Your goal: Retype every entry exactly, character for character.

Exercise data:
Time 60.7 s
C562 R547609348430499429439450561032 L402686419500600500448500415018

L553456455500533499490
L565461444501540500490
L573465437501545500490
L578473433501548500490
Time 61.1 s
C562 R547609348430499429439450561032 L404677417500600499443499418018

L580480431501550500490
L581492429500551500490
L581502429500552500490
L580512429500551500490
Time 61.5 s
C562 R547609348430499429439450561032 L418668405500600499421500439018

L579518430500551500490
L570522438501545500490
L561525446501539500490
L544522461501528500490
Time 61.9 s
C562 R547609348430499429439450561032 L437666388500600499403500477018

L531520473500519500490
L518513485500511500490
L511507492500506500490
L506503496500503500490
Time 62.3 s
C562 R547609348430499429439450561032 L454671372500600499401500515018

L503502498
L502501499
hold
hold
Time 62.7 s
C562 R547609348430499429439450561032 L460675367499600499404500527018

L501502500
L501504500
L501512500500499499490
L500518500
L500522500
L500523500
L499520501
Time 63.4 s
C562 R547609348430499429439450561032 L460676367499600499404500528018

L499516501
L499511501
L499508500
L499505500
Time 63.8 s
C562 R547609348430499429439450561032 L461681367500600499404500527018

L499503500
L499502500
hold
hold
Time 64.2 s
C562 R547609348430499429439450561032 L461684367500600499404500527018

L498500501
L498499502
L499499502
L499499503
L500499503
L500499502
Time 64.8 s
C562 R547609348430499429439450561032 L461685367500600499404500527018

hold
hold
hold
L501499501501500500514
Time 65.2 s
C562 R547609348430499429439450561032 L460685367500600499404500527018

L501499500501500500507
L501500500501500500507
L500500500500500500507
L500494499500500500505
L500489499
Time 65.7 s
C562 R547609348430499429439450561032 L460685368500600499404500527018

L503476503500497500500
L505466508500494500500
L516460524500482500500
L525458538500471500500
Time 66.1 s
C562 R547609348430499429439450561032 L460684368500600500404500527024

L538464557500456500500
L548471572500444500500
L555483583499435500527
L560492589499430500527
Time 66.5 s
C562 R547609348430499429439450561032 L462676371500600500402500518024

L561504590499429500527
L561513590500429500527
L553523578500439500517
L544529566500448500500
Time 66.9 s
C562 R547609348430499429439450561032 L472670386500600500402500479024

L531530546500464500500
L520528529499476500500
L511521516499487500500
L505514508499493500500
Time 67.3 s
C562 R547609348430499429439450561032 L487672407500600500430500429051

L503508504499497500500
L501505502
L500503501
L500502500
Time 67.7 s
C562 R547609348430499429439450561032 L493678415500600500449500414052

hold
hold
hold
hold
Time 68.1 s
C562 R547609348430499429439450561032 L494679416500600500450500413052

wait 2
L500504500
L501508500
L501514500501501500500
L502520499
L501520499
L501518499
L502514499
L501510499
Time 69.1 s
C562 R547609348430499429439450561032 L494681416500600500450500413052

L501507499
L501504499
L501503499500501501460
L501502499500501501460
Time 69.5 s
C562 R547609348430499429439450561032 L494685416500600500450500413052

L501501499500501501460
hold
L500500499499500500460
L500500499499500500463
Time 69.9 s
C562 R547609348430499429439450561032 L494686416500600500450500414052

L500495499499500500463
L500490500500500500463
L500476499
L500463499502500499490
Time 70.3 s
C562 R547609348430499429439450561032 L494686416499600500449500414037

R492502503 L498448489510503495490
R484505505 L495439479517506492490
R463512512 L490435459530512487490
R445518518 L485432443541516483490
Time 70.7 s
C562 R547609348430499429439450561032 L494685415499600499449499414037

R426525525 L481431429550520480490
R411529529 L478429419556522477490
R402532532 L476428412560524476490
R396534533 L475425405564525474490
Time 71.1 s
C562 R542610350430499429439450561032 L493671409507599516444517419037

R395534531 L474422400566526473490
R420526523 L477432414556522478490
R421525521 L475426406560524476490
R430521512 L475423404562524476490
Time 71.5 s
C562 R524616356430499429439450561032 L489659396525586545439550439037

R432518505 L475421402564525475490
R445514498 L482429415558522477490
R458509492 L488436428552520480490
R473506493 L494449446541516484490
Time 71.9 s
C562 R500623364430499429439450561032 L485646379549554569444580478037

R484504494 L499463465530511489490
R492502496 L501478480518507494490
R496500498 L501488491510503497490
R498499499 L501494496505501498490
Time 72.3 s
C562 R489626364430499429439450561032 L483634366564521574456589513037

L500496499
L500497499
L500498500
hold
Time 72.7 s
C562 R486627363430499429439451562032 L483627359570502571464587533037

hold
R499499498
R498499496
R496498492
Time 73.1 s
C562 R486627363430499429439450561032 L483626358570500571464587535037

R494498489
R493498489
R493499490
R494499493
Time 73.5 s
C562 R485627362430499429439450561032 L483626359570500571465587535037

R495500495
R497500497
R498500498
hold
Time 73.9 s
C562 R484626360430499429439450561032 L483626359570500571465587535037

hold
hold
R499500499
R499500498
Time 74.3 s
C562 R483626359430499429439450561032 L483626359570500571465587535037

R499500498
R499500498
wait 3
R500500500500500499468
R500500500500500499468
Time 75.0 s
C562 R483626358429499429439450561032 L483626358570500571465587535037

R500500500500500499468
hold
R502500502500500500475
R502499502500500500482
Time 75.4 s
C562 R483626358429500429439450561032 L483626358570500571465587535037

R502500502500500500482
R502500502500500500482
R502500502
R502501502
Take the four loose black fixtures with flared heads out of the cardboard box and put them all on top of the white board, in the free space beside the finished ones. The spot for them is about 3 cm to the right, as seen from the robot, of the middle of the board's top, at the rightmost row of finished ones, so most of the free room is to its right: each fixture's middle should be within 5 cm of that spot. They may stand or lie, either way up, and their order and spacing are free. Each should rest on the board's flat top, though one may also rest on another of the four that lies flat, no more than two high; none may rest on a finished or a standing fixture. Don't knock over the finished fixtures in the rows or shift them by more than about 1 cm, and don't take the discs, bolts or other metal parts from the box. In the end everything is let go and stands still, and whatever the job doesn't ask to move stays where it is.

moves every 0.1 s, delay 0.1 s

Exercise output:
Time 60.7 s
C562 R547609348430499429439450561032 L402686419500600500448500415018

L553456455500533499490
L565461444501540500490
L573465437501545500490
L578473433501548500490
Time 61.1 s
C562 R547609348430499429439450561032 L404677417500600499443499418018

L580480431501550500490
L581492429500551500490
L581502429500552500490
L580512429500551500490
Time 61.5 s
C562 R547609348430499429439450561032 L418668405500600499421500439018

L579518430500551500490
L570522438501545500490
L561525446501539500490
L544522461501528500490
Time 61.9 s
C562 R547609348430499429439450561032 L437666388500600499403500477018

L531520473500519500490
L518513485500511500490
L511507492500506500490
L506503496500503500490
Time 62.3 s
C562 R547609348430499429439450561032 L454671372500600499401500515018

L503502498
L502501499
hold
hold
Time 62.7 s
C562 R547609348430499429439450561032 L460675367499600499404500527018

L501502500
L501504500
L501512500500499499490
L500518500
L500522500
L500523500
L499520501
Time 63.4 s
C562 R547609348430499429439450561032 L460676367499600499404500528018

L499516501
L499511501
L499508500
L499505500
Time 63.8 s
C562 R547609348430499429439450561032 L461681367500600499404500527018

L499503500
L499502500
hold
hold
Time 64.2 s
C562 R547609348430499429439450561032 L461684367500600499404500527018

L498500501
L498499502
L499499502
L499499503
L500499503
L500499502
Time 64.8 s
C562 R547609348430499429439450561032 L461685367500600499404500527018

hold
hold
hold
L501499501501500500514
Time 65.2 s
C562 R547609348430499429439450561032 L460685367500600499404500527018

L501499500501500500507
L501500500501500500507
L500500500500500500507
L500494499500500500505
L500489499
Time 65.7 s
C562 R547609348430499429439450561032 L460685368500600499404500527018

L503476503500497500500
L505466508500494500500
L516460524500482500500
L525458538500471500500
Time 66.1 s
C562 R547609348430499429439450561032 L460684368500600500404500527024

L538464557500456500500
L548471572500444500500
L555483583499435500527
L560492589499430500527
Time 66.5 s
C562 R547609348430499429439450561032 L462676371500600500402500518024

L561504590499429500527
L561513590500429500527
L553523578500439500517
L544529566500448500500
Time 66.9 s
C562 R547609348430499429439450561032 L472670386500600500402500479024

L531530546500464500500
L520528529499476500500
L511521516499487500500
L505514508499493500500
Time 67.3 s
C562 R547609348430499429439450561032 L487672407500600500430500429051

L503508504499497500500
L501505502
L500503501
L500502500
Time 67.7 s
C562 R547609348430499429439450561032 L493678415500600500449500414052

hold
hold
hold
hold
Time 68.1 s
C562 R547609348430499429439450561032 L494679416500600500450500413052

wait 2
L500504500
L501508500
L501514500501501500500
L502520499
L501520499
L501518499
L502514499
L501510499
Time 69.1 s
C562 R547609348430499429439450561032 L494681416500600500450500413052

L501507499
L501504499
L501503499500501501460
L501502499500501501460
Time 69.5 s
C562 R547609348430499429439450561032 L494685416500600500450500413052

L501501499500501501460
hold
L500500499499500500460
L500500499499500500463
Time 69.9 s
C562 R547609348430499429439450561032 L494686416500600500450500414052

L500495499499500500463
L500490500500500500463
L500476499
L500463499502500499490
Time 70.3 s
C562 R547609348430499429439450561032 L494686416499600500449500414037

R492502503 L498448489510503495490
R484505505 L495439479517506492490
R463512512 L490435459530512487490
R445518518 L485432443541516483490
Time 70.7 s
C562 R547609348430499429439450561032 L494685415499600499449499414037

R426525525 L481431429550520480490
R411529529 L478429419556522477490
R402532532 L476428412560524476490
R396534533 L475425405564525474490
Time 71.1 s
C562 R542610350430499429439450561032 L493671409507599516444517419037

R395534531 L474422400566526473490
R420526523 L477432414556522478490
R421525521 L475426406560524476490
R430521512 L475423404562524476490
Time 71.5 s
C562 R524616356430499429439450561032 L489659396525586545439550439037

R432518505 L475421402564525475490
R445514498 L482429415558522477490
R458509492 L488436428552520480490
R473506493 L494449446541516484490
Time 71.9 s
C562 R500623364430499429439450561032 L485646379549554569444580478037

R484504494 L499463465530511489490
R492502496 L501478480518507494490
R496500498 L501488491510503497490
R498499499 L501494496505501498490
Time 72.3 s
C562 R489626364430499429439450561032 L483634366564521574456589513037

L500496499
L500497499
L500498500
hold
Time 72.7 s
C562 R486627363430499429439451562032 L483627359570502571464587533037

hold
R499499498
R498499496
R496498492
Time 73.1 s
C562 R486627363430499429439450561032 L483626358570500571464587535037

R494498489
R493498489
R493499490
R494499493
Time 73.5 s
C562 R485627362430499429439450561032 L483626359570500571465587535037

R495500495
R497500497
R498500498
hold
Time 73.9 s
C562 R484626360430499429439450561032 L483626359570500571465587535037

hold
hold
R499500499
R499500498
Time 74.3 s
C562 R483626359430499429439450561032 L483626359570500571465587535037

R499500498
R499500498
wait 3
R500500500500500499468
R500500500500500499468
Time 75.0 s
C562 R483626358429499429439450561032 L483626358570500571465587535037

R500500500500500499468
hold
R502500502500500500475
R502499502500500500482
Time 75.4 s
C562 R483626358429500429439450561032 L483626358570500571465587535037

R502500502500500500482
R502500502500500500482
R502500502
R502501502
Take the four loose black fixtures with flared heads out of the cardboard box and put them all on top of the white board, in the free space beside the finished ones. The spot for them is about 3 cm to the right, as seen from the robot, of the middle of the board's top, at the rightmost row of finished ones, so most of the free room is to its right: each fixture's middle should be within 5 cm of that spot. They may stand or lie, either way up, and their order and spacing are free. Each should rest on the board's flat top, though one may also rest on another of the four that lies flat, no more than two high; none may rest on a finished or a standing fixture. Don't knock over the finished fixtures in the rows or shift them by more than about 1 cm, and don't take the discs, bolts or other metal parts from the box. In the end everything is let go and stands still, and whatever the job doesn't ask to move stays where it is.

moves every 0.1 s, delay 0.1 s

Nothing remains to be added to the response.